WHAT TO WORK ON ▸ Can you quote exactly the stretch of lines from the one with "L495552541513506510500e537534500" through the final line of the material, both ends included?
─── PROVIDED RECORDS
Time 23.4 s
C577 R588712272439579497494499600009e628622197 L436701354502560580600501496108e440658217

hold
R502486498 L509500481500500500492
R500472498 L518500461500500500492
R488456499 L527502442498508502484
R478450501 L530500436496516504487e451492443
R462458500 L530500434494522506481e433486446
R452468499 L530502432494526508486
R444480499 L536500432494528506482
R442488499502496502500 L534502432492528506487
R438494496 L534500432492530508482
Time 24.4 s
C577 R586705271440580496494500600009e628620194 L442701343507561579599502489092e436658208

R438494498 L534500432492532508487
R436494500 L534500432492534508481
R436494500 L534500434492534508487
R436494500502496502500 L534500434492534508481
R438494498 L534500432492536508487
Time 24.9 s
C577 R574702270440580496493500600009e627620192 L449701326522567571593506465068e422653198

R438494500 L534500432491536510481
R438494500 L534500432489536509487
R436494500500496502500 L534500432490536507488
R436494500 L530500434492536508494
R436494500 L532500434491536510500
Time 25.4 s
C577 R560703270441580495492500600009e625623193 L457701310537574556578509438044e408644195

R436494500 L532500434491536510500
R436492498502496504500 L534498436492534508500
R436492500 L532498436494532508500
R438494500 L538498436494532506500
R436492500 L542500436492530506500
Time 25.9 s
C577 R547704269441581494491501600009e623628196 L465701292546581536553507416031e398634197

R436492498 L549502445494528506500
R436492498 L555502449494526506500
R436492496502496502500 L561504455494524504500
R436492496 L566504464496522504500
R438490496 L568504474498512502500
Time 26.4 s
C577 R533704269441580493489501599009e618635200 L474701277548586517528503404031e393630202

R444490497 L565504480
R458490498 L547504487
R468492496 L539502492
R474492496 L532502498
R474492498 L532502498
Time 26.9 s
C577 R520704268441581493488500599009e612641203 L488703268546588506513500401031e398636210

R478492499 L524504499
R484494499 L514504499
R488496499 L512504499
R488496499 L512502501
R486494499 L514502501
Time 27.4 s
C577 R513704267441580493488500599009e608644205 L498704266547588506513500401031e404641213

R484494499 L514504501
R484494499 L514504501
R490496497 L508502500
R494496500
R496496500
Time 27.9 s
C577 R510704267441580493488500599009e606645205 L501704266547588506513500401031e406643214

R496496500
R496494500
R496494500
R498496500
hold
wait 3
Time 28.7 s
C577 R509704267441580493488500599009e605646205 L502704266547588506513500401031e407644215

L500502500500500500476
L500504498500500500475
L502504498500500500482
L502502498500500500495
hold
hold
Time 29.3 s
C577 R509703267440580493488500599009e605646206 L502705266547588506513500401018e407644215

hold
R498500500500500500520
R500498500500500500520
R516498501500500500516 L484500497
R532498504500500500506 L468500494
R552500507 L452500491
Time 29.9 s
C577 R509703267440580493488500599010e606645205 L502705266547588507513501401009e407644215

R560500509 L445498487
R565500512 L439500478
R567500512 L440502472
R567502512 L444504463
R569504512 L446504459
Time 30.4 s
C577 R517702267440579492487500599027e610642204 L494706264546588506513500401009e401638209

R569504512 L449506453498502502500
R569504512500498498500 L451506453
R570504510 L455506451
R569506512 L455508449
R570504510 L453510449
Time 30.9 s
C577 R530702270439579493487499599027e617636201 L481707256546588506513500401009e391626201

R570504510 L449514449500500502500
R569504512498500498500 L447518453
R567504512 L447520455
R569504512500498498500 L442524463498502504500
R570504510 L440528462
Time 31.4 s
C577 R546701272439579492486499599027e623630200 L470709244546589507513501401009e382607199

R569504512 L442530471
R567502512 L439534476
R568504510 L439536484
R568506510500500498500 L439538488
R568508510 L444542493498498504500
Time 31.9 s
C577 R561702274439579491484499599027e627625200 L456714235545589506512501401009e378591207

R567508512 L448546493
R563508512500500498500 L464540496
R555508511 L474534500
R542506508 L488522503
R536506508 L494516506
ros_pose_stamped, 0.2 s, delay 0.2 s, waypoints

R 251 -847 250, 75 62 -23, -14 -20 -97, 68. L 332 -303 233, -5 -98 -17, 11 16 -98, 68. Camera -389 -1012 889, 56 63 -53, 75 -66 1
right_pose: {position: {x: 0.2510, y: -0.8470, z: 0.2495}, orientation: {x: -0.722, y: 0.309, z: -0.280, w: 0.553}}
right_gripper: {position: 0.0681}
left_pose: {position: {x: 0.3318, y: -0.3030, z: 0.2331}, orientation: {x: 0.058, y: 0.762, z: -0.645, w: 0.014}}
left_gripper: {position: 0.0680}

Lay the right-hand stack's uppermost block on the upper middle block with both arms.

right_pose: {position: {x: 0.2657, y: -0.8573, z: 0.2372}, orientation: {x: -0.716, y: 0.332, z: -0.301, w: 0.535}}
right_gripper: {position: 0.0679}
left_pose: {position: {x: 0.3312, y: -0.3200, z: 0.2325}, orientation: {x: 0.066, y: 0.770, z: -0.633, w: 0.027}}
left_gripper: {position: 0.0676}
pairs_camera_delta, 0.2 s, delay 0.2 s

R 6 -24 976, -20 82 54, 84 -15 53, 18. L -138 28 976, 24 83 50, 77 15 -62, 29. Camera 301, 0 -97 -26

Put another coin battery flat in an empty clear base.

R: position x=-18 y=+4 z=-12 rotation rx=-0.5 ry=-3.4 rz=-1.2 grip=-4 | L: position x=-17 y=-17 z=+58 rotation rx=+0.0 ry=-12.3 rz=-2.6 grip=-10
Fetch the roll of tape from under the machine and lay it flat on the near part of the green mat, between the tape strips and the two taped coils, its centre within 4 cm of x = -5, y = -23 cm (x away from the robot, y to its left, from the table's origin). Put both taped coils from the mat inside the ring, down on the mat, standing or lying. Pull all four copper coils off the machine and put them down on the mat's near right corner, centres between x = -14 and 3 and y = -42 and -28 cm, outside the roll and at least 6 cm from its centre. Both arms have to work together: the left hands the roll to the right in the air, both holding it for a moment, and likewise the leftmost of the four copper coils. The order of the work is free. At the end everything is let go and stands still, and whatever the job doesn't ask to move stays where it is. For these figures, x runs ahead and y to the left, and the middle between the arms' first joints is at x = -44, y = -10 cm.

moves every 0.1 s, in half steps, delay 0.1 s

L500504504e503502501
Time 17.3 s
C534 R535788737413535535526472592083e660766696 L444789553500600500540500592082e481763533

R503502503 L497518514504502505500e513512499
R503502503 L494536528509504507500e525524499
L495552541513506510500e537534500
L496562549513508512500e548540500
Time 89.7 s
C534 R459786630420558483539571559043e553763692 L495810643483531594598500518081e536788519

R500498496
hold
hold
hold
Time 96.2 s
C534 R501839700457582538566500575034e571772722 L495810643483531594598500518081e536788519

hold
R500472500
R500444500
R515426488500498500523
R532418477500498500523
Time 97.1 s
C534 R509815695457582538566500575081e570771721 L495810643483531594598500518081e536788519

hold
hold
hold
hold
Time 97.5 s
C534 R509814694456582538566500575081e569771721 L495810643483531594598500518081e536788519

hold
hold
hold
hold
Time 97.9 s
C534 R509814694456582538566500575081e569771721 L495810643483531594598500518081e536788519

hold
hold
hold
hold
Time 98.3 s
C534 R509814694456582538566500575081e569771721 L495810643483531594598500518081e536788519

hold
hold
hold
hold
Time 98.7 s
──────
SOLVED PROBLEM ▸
L495552541513506510500e537534500
L496562549513508512500e548540500
Time 89.7 s
C534 R459786630420558483539571559043e553763692 L495810643483531594598500518081e536788519

R500498496
hold
hold
hold
Time 96.2 s
C534 R501839700457582538566500575034e571772722 L495810643483531594598500518081e536788519

hold
R500472500
R500444500
R515426488500498500523
R532418477500498500523
Time 97.1 s
C534 R509815695457582538566500575081e570771721 L495810643483531594598500518081e536788519

hold
hold
hold
hold
Time 97.5 s
C534 R509814694456582538566500575081e569771721 L495810643483531594598500518081e536788519

hold
hold
hold
hold
Time 97.9 s
C534 R509814694456582538566500575081e569771721 L495810643483531594598500518081e536788519

hold
hold
hold
hold
Time 98.3 s
C534 R509814694456582538566500575081e569771721 L495810643483531594598500518081e536788519

hold
hold
hold
hold
Time 98.7 s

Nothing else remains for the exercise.